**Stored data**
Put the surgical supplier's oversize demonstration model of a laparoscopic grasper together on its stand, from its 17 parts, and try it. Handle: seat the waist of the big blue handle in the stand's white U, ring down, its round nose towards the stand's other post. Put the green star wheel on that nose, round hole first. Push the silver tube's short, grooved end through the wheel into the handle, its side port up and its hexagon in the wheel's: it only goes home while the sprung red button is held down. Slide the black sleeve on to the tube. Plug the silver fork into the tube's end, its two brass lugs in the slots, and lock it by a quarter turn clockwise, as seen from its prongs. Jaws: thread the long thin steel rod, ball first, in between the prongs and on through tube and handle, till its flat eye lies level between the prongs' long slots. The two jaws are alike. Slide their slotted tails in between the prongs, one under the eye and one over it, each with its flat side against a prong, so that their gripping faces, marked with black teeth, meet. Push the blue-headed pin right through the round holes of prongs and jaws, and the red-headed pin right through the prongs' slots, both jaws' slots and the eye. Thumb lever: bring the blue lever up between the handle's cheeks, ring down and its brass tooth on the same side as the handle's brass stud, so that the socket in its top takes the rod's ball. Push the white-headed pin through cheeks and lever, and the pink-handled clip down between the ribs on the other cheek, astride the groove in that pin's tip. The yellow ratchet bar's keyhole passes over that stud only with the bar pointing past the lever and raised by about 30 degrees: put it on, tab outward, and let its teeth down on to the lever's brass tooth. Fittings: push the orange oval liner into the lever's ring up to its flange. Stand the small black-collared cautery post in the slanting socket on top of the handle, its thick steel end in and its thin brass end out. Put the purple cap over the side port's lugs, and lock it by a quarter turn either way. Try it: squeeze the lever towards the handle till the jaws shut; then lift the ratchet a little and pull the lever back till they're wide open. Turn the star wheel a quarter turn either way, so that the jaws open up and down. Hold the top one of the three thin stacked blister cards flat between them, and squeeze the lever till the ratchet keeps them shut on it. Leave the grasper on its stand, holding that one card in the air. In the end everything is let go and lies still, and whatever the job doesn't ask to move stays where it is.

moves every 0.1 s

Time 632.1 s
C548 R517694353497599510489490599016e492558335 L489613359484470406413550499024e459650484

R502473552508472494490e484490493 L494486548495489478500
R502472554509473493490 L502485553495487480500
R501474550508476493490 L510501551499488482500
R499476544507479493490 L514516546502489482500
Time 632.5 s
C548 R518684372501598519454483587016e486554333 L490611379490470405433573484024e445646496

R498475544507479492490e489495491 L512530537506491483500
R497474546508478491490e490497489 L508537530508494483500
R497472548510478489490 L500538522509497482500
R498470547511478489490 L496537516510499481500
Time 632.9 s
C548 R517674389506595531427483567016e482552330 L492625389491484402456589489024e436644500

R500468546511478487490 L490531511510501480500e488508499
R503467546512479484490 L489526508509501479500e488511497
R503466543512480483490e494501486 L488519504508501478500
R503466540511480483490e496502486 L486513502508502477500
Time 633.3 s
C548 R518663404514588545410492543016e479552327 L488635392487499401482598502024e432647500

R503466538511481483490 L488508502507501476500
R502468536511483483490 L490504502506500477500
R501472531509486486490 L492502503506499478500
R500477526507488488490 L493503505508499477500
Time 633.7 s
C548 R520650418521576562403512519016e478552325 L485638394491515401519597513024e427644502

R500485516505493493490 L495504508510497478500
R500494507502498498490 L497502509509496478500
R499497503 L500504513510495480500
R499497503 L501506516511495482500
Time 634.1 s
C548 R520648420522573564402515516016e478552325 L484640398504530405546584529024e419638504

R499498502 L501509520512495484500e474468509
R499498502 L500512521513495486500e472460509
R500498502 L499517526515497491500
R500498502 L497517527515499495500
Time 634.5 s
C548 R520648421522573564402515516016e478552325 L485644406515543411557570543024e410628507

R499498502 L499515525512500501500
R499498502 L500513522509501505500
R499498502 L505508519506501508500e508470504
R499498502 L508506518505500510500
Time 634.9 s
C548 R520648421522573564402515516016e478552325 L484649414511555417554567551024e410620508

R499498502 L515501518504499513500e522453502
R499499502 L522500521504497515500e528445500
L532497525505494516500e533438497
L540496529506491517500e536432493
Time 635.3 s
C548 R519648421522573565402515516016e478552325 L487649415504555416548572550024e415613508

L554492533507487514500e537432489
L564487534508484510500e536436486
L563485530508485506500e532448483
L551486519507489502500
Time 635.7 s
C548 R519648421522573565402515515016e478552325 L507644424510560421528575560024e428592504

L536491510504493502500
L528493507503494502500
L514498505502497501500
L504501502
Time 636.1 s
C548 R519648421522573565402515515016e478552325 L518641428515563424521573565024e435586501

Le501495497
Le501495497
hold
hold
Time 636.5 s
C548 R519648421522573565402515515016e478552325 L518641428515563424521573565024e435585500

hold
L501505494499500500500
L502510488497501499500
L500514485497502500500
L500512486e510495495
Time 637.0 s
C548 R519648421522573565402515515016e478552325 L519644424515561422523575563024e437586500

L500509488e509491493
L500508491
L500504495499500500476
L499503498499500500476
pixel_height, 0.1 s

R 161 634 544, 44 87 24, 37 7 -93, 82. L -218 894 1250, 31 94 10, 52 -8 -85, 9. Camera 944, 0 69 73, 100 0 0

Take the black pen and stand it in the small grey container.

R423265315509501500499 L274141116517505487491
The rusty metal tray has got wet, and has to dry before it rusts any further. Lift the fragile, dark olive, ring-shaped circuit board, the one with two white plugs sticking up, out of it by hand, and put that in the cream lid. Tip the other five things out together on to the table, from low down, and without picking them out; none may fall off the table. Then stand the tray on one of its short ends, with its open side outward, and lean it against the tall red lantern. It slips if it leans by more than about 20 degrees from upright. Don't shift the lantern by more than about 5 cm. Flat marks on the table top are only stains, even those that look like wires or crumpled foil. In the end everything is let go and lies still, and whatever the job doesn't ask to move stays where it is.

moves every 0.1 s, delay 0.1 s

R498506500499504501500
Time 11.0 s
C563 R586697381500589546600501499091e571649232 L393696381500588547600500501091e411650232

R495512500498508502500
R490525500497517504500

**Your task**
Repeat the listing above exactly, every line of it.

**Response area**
Put the surgical supplier's oversize demonstration model of a laparoscopic grasper together on its stand, from its 17 parts, and try it. Handle: seat the waist of the big blue handle in the stand's white U, ring down, its round nose towards the stand's other post. Put the green star wheel on that nose, round hole first. Push the silver tube's short, grooved end through the wheel into the handle, its side port up and its hexagon in the wheel's: it only goes home while the sprung red button is held down. Slide the black sleeve on to the tube. Plug the silver fork into the tube's end, its two brass lugs in the slots, and lock it by a quarter turn clockwise, as seen from its prongs. Jaws: thread the long thin steel rod, ball first, in between the prongs and on through tube and handle, till its flat eye lies level between the prongs' long slots. The two jaws are alike. Slide their slotted tails in between the prongs, one under the eye and one over it, each with its flat side against a prong, so that their gripping faces, marked with black teeth, meet. Push the blue-headed pin right through the round holes of prongs and jaws, and the red-headed pin right through the prongs' slots, both jaws' slots and the eye. Thumb lever: bring the blue lever up between the handle's cheeks, ring down and its brass tooth on the same side as the handle's brass stud, so that the socket in its top takes the rod's ball. Push the white-headed pin through cheeks and lever, and the pink-handled clip down between the ribs on the other cheek, astride the groove in that pin's tip. The yellow ratchet bar's keyhole passes over that stud only with the bar pointing past the lever and raised by about 30 degrees: put it on, tab outward, and let its teeth down on to the lever's brass tooth. Fittings: push the orange oval liner into the lever's ring up to its flange. Stand the small black-collared cautery post in the slanting socket on top of the handle, its thick steel end in and its thin brass end out. Put the purple cap over the side port's lugs, and lock it by a quarter turn either way. Try it: squeeze the lever towards the handle till the jaws shut; then lift the ratchet a little and pull the lever back till they're wide open. Turn the star wheel a quarter turn either way, so that the jaws open up and down. Hold the top one of the three thin stacked blister cards flat between them, and squeeze the lever till the ratchet keeps them shut on it. Leave the grasper on its stand, holding that one card in the air. In the end everything is let go and lies still, and whatever the job doesn't ask to move stays where it is.

moves every 0.1 s

Time 632.1 s
C548 R517694353497599510489490599016e492558335 L489613359484470406413550499024e459650484

R502473552508472494490e484490493 L494486548495489478500
R502472554509473493490 L502485553495487480500
R501474550508476493490 L510501551499488482500
R499476544507479493490 L514516546502489482500
Time 632.5 s
C548 R518684372501598519454483587016e486554333 L490611379490470405433573484024e445646496

R498475544507479492490e489495491 L512530537506491483500
R497474546508478491490e490497489 L508537530508494483500
R497472548510478489490 L500538522509497482500
R498470547511478489490 L496537516510499481500
Time 632.9 s
C548 R517674389506595531427483567016e482552330 L492625389491484402456589489024e436644500

R500468546511478487490 L490531511510501480500e488508499
R503467546512479484490 L489526508509501479500e488511497
R503466543512480483490e494501486 L488519504508501478500
R503466540511480483490e496502486 L486513502508502477500
Time 633.3 s
C548 R518663404514588545410492543016e479552327 L488635392487499401482598502024e432647500

R503466538511481483490 L488508502507501476500
R502468536511483483490 L490504502506500477500
R501472531509486486490 L492502503506499478500
R500477526507488488490 L493503505508499477500
Time 633.7 s
C548 R520650418521576562403512519016e478552325 L485638394491515401519597513024e427644502

R500485516505493493490 L495504508510497478500
R500494507502498498490 L497502509509496478500
R499497503 L500504513510495480500
R499497503 L501506516511495482500
Time 634.1 s
C548 R520648420522573564402515516016e478552325 L484640398504530405546584529024e419638504

R499498502 L501509520512495484500e474468509
R499498502 L500512521513495486500e472460509
R500498502 L499517526515497491500
R500498502 L497517527515499495500
Time 634.5 s
C548 R520648421522573564402515516016e478552325 L485644406515543411557570543024e410628507

R499498502 L499515525512500501500
R499498502 L500513522509501505500
R499498502 L505508519506501508500e508470504
R499498502 L508506518505500510500
Time 634.9 s
C548 R520648421522573564402515516016e478552325 L484649414511555417554567551024e410620508

R499498502 L515501518504499513500e522453502
R499499502 L522500521504497515500e528445500
L532497525505494516500e533438497
L540496529506491517500e536432493
Time 635.3 s
C548 R519648421522573565402515516016e478552325 L487649415504555416548572550024e415613508

L554492533507487514500e537432489
L564487534508484510500e536436486
L563485530508485506500e532448483
L551486519507489502500
Time 635.7 s
C548 R519648421522573565402515515016e478552325 L507644424510560421528575560024e428592504

L536491510504493502500
L528493507503494502500
L514498505502497501500
L504501502
Time 636.1 s
C548 R519648421522573565402515515016e478552325 L518641428515563424521573565024e435586501

Le501495497
Le501495497
hold
hold
Time 636.5 s
C548 R519648421522573565402515515016e478552325 L518641428515563424521573565024e435585500

hold
L501505494499500500500
L502510488497501499500
L500514485497502500500
L500512486e510495495
Time 637.0 s
C548 R519648421522573565402515515016e478552325 L519644424515561422523575563024e437586500

L500509488e509491493
L500508491
L500504495499500500476
L499503498499500500476
pixel_height, 0.1 s

R 161 634 544, 44 87 24, 37 7 -93, 82. L -218 894 1250, 31 94 10, 52 -8 -85, 9. Camera 944, 0 69 73, 100 0 0

Take the black pen and stand it in the small grey container.

R423265315509501500499 L274141116517505487491
The rusty metal tray has got wet, and has to dry before it rusts any further. Lift the fragile, dark olive, ring-shaped circuit board, the one with two white plugs sticking up, out of it by hand, and put that in the cream lid. Tip the other five things out together on to the table, from low down, and without picking them out; none may fall off the table. Then stand the tray on one of its short ends, with its open side outward, and lean it against the tall red lantern. It slips if it leans by more than about 20 degrees from upright. Don't shift the lantern by more than about 5 cm. Flat marks on the table top are only stains, even those that look like wires or crumpled foil. In the end everything is let go and lies still, and whatever the job doesn't ask to move stays where it is.

moves every 0.1 s, delay 0.1 s

R498506500499504501500
Time 11.0 s
C563 R586697381500589546600501499091e571649232 L393696381500588547600500501091e411650232

R495512500498508502500
R490525500497517504500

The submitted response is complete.